In New York City, the city’s oldest non-profit housing developer, Phipps Houses, is engaged in reimagining and densifying Forest Hills Houses in Queens. Completed in 1975, this three-building, tower-in-the-park development houses 430 families. Phipps is redeveloping the site by adding three more multi-family residential buildings, consolidating parking, and creating more focused outdoor space. The result is 442 affordable units in modern, energy-efficient buildings, on-site medical offices, an expanded community center, and a spacious, well-developed central green space. The existing buildings will be refurbished after this project is complete. Critically, no residents will be displaced.
2. Transportation for Economic Justice
There is an inverse relationship between income level and commute times: the lower, the longer. Federal intervention to support transit systems straining from the pandemic is a baseline. Now is the time to increase subway, bus, and light rail service to underserved neighborhoods. It is a lesson that needs relearning: robust and extensive mass transit systems promote access to housing, education, employment, healthcare, and the richness of a city’s culture for all.
Many North American cities have existing rail rights-of-way that can cost-effectively and quickly be imaginatively restored.

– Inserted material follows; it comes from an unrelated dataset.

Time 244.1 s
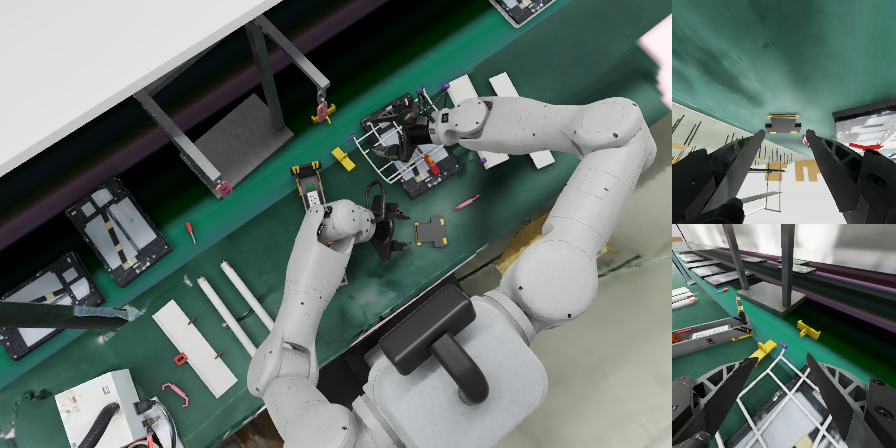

In New York, the Regional Plan Association has proposed the Triboro Line, which utilizes 24 miles of abandoned railway tracks stretching from Sunset Park in Brooklyn to Co-op City in the Bronx. Planned for both passengers and freight, it has the potential to become a vital part of the urban transit system for 100,000 daily riders, a catalyst for economic growth, and a string of new recreational spaces. All of this in swaths of diverse neighborhoods beyond Manhattan that have seen persistent underinvestment.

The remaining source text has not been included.